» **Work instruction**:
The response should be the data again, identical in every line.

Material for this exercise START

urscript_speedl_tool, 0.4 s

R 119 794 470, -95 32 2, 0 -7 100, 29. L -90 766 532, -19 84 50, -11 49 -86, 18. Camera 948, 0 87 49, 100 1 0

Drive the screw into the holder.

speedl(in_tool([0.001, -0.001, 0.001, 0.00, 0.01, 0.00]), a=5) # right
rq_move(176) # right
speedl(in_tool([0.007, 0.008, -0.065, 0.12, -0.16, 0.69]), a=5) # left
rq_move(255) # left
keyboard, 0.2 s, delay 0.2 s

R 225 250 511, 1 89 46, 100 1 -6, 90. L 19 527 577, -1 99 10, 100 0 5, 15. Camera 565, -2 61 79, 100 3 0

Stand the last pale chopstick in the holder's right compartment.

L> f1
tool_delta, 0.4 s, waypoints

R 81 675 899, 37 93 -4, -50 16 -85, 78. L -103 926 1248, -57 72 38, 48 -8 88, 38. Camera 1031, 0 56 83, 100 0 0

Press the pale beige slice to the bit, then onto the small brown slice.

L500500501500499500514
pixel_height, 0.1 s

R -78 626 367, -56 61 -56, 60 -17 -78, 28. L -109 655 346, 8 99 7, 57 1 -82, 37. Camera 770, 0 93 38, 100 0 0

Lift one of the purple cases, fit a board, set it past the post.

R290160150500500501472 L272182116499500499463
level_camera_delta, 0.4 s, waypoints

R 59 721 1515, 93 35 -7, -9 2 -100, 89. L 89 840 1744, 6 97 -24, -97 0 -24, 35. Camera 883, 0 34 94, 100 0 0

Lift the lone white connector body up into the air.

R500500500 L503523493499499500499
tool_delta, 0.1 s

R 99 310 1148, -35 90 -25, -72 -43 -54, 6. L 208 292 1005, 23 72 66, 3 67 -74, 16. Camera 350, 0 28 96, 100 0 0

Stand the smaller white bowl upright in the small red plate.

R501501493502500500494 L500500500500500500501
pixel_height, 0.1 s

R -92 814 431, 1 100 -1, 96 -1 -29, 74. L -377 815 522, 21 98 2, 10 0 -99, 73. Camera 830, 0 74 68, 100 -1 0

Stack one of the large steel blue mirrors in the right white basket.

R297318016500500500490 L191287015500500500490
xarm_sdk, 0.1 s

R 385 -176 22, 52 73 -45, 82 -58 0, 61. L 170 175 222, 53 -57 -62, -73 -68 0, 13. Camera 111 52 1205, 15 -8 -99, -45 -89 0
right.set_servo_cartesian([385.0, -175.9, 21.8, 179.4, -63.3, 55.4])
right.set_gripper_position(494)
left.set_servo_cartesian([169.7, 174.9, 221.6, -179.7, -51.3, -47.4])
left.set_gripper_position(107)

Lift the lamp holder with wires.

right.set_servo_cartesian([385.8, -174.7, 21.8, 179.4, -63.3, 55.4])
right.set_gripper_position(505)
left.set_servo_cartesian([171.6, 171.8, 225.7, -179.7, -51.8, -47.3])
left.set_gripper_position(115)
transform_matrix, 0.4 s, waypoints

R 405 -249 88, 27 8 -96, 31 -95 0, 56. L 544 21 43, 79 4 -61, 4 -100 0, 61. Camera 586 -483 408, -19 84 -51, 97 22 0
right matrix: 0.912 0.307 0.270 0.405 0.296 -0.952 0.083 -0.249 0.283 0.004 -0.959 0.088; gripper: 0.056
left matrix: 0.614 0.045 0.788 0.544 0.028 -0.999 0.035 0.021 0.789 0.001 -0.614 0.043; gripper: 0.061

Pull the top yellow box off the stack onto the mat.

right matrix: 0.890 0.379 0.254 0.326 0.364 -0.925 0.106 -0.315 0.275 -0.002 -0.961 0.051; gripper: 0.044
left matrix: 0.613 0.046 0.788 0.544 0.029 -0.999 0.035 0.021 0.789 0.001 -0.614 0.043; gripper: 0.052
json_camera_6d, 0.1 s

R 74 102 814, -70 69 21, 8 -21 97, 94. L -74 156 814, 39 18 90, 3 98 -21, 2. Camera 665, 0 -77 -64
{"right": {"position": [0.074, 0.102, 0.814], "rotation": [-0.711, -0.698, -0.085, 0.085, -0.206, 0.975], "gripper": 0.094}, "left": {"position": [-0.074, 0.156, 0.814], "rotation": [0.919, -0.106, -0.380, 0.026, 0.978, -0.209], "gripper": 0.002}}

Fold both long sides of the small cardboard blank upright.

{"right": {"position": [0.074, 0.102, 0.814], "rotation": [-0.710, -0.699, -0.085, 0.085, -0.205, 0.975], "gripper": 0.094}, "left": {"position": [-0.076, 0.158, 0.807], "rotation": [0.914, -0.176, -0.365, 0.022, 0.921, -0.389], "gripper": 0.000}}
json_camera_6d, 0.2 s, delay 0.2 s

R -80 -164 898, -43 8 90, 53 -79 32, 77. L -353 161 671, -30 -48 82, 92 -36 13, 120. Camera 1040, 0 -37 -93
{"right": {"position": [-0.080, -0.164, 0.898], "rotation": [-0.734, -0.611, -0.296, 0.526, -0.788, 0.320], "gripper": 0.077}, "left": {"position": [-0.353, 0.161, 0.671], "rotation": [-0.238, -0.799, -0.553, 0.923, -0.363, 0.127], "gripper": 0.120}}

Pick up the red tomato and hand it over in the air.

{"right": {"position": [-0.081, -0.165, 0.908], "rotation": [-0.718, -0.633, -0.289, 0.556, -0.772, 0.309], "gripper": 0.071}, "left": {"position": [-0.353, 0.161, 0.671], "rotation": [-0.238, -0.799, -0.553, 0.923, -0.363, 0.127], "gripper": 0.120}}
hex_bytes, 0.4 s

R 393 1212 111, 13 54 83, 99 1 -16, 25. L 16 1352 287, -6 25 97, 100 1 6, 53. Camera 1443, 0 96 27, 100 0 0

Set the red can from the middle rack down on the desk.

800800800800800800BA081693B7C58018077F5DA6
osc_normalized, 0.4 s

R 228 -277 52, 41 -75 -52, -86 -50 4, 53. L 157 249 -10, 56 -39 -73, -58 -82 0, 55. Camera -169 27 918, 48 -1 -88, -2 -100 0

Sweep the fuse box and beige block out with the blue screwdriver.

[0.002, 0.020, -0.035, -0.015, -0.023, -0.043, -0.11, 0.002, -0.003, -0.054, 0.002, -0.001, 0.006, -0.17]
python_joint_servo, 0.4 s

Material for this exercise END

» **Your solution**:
urscript_speedl_tool, 0.4 s

R 119 794 470, -95 32 2, 0 -7 100, 29. L -90 766 532, -19 84 50, -11 49 -86, 18. Camera 948, 0 87 49, 100 1 0

Drive the screw into the holder.

speedl(in_tool([0.001, -0.001, 0.001, 0.00, 0.01, 0.00]), a=5) # right
rq_move(176) # right
speedl(in_tool([0.007, 0.008, -0.065, 0.12, -0.16, 0.69]), a=5) # left
rq_move(255) # left
keyboard, 0.2 s, delay 0.2 s

R 225 250 511, 1 89 46, 100 1 -6, 90. L 19 527 577, -1 99 10, 100 0 5, 15. Camera 565, -2 61 79, 100 3 0

Stand the last pale chopstick in the holder's right compartment.

L> f1
tool_delta, 0.4 s, waypoints

R 81 675 899, 37 93 -4, -50 16 -85, 78. L -103 926 1248, -57 72 38, 48 -8 88, 38. Camera 1031, 0 56 83, 100 0 0

Press the pale beige slice to the bit, then onto the small brown slice.

L500500501500499500514
pixel_height, 0.1 s

R -78 626 367, -56 61 -56, 60 -17 -78, 28. L -109 655 346, 8 99 7, 57 1 -82, 37. Camera 770, 0 93 38, 100 0 0

Lift one of the purple cases, fit a board, set it past the post.

R290160150500500501472 L272182116499500499463
level_camera_delta, 0.4 s, waypoints

R 59 721 1515, 93 35 -7, -9 2 -100, 89. L 89 840 1744, 6 97 -24, -97 0 -24, 35. Camera 883, 0 34 94, 100 0 0

Lift the lone white connector body up into the air.

R500500500 L503523493499499500499
tool_delta, 0.1 s

R 99 310 1148, -35 90 -25, -72 -43 -54, 6. L 208 292 1005, 23 72 66, 3 67 -74, 16. Camera 350, 0 28 96, 100 0 0

Stand the smaller white bowl upright in the small red plate.

R501501493502500500494 L500500500500500500501
pixel_height, 0.1 s

R -92 814 431, 1 100 -1, 96 -1 -29, 74. L -377 815 522, 21 98 2, 10 0 -99, 73. Camera 830, 0 74 68, 100 -1 0

Stack one of the large steel blue mirrors in the right white basket.

R297318016500500500490 L191287015500500500490
xarm_sdk, 0.1 s

R 385 -176 22, 52 73 -45, 82 -58 0, 61. L 170 175 222, 53 -57 -62, -73 -68 0, 13. Camera 111 52 1205, 15 -8 -99, -45 -89 0
right.set_servo_cartesian([385.0, -175.9, 21.8, 179.4, -63.3, 55.4])
right.set_gripper_position(494)
left.set_servo_cartesian([169.7, 174.9, 221.6, -179.7, -51.3, -47.4])
left.set_gripper_position(107)

Lift the lamp holder with wires.

right.set_servo_cartesian([385.8, -174.7, 21.8, 179.4, -63.3, 55.4])
right.set_gripper_position(505)
left.set_servo_cartesian([171.6, 171.8, 225.7, -179.7, -51.8, -47.3])
left.set_gripper_position(115)
transform_matrix, 0.4 s, waypoints

R 405 -249 88, 27 8 -96, 31 -95 0, 56. L 544 21 43, 79 4 -61, 4 -100 0, 61. Camera 586 -483 408, -19 84 -51, 97 22 0
right matrix: 0.912 0.307 0.270 0.405 0.296 -0.952 0.083 -0.249 0.283 0.004 -0.959 0.088; gripper: 0.056
left matrix: 0.614 0.045 0.788 0.544 0.028 -0.999 0.035 0.021 0.789 0.001 -0.614 0.043; gripper: 0.061

Pull the top yellow box off the stack onto the mat.

right matrix: 0.890 0.379 0.254 0.326 0.364 -0.925 0.106 -0.315 0.275 -0.002 -0.961 0.051; gripper: 0.044
left matrix: 0.613 0.046 0.788 0.544 0.029 -0.999 0.035 0.021 0.789 0.001 -0.614 0.043; gripper: 0.052
json_camera_6d, 0.1 s

R 74 102 814, -70 69 21, 8 -21 97, 94. L -74 156 814, 39 18 90, 3 98 -21, 2. Camera 665, 0 -77 -64
{"right": {"position": [0.074, 0.102, 0.814], "rotation": [-0.711, -0.698, -0.085, 0.085, -0.206, 0.975], "gripper": 0.094}, "left": {"position": [-0.074, 0.156, 0.814], "rotation": [0.919, -0.106, -0.380, 0.026, 0.978, -0.209], "gripper": 0.002}}

Fold both long sides of the small cardboard blank upright.

{"right": {"position": [0.074, 0.102, 0.814], "rotation": [-0.710, -0.699, -0.085, 0.085, -0.205, 0.975], "gripper": 0.094}, "left": {"position": [-0.076, 0.158, 0.807], "rotation": [0.914, -0.176, -0.365, 0.022, 0.921, -0.389], "gripper": 0.000}}
json_camera_6d, 0.2 s, delay 0.2 s

R -80 -164 898, -43 8 90, 53 -79 32, 77. L -353 161 671, -30 -48 82, 92 -36 13, 120. Camera 1040, 0 -37 -93
{"right": {"position": [-0.080, -0.164, 0.898], "rotation": [-0.734, -0.611, -0.296, 0.526, -0.788, 0.320], "gripper": 0.077}, "left": {"position": [-0.353, 0.161, 0.671], "rotation": [-0.238, -0.799, -0.553, 0.923, -0.363, 0.127], "gripper": 0.120}}

Pick up the red tomato and hand it over in the air.

{"right": {"position": [-0.081, -0.165, 0.908], "rotation": [-0.718, -0.633, -0.289, 0.556, -0.772, 0.309], "gripper": 0.071}, "left": {"position": [-0.353, 0.161, 0.671], "rotation": [-0.238, -0.799, -0.553, 0.923, -0.363, 0.127], "gripper": 0.120}}
hex_bytes, 0.4 s

R 393 1212 111, 13 54 83, 99 1 -16, 25. L 16 1352 287, -6 25 97, 100 1 6, 53. Camera 1443, 0 96 27, 100 0 0

Set the red can from the middle rack down on the desk.

800800800800800800BA081693B7C58018077F5DA6
osc_normalized, 0.4 s

R 228 -277 52, 41 -75 -52, -86 -50 4, 53. L 157 249 -10, 56 -39 -73, -58 -82 0, 55. Camera -169 27 918, 48 -1 -88, -2 -100 0

Sweep the fuse box and beige block out with the blue screwdriver.

[0.002, 0.020, -0.035, -0.015, -0.023, -0.043, -0.11, 0.002, -0.003, -0.054, 0.002, -0.001, 0.006, -0.17]
python_joint_servo, 0.4 s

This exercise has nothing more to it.